A quick, very unscientific, test indicates that using Postgres as a JSON transformation service seems to be as fast as using a dedicated JSON query java library. The following compares execution times for a 350Kb JSON document transformed using Postgresql SQL (version 15.3), Josson and JSLT/JSLT2. The postgres DB runs on a docker on the same laptop, macbook pro 16 M1 Max, the tests are run on Windows 11 running in parallels.
It’s interesting to see that using JSONB Postgres to transform the document is faster equally fast to using an in process java library to do the same. In the case of the Postgres approach, the document isn’t stored in the database, instead it’s provided as a parameter for the sql query. So the SQL timing includes sending the JSON to the database engine, and returning the result.
SQL used is as follows:
with response as (select ?::jsonb as content)
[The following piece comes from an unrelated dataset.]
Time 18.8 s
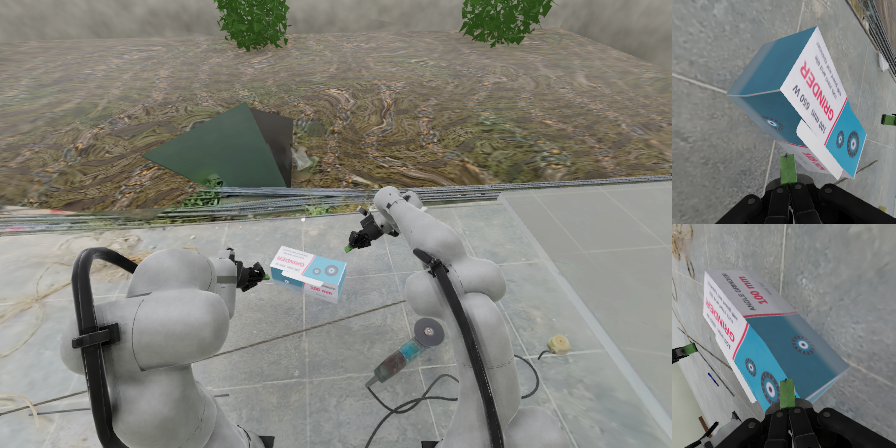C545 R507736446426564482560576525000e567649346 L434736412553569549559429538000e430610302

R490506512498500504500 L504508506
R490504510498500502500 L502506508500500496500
select json_agg(x) as output
from (
with objects as (
select jsonb_each(content -> 'ServiceData' -> 'modelObjects') as obj
from response
)
select (obj).value ->> 'uid' as uid
, (obj).value ->> 'className' as classname
, (obj).value ->> 'type' as type
, (obj).value -> 'props' -> 'query_name' -> 'dbValues' ->> 0 as query_name
, (obj).value -> 'props' -> 'query_desc' -> 'dbValues' ->> 0 as query_desc
, (obj).value -> 'props' -> 'object_string' -> 'dbValues' ->> 0 as object_string
, (obj).value -> 'props' -> 'change_date' -> 'dbValues' ->> 0 as change_date
from objects
order by 4
) as x
The SQL is more complex than it needs to be, but that enables me to replace the inner from dynamically.
The Josson template looks like this:
ServiceData.modelObjects.**.map
( uid,className,type
,query_name:props.query_name.dbValues[0]
,query_desc:props.query_desc.dbValues[0]
,creation_date:props.creation_date.dbValues[0]
,object_string:props.object_string.dbValues[0]
).sort(query_name)
The JSLT template doesn’t include the sorting part, as that’s not supported by JSTL as far as i can tell:
[for (.ServiceData.modelObjects) {
"uid":.value.uid,
"classname":.value.className,
"type":.value.type,
"query_name":.value.props.query_name.dbValues[0],
"query_desc":.value.props.query_desc.dbValues[0],
"creation_date":.value.props.creation_date.dbValues[0],
"object_string":.value.props.object_string.dbValues[0]
}]
Updated results running the tests with Microsoft JDK11 for Arm:
Approach | time parsing source / binding | time transforming | Total |
---|---|---|---|
Josson | 16 | 156 | 172 |
JSLT | 31 | 31 | 62 |
JSLT2 | 31 | 32 | 63 |
SQL | 0 | 63 | 63 |
Results (Eclipse Temurin JDK 11):
Approach | time parsing source / binding | time transforming | Total |
---|---|---|---|
Josson | 681 | 1226 | 1907 |
JSLT | 120 | 94 | 214 |
JSLT2 | 95 | 78 | 173 |
SQL | 13 | 53 | 66 |
Here’s a screenshot of these 3 options:
As said in the begining, this is just a quick test, so there may be ways to optimize these approaches. I’ve rerun the tests a couple of times to ensure the results don’t include exceptional results, but they’re pretty much repeatable.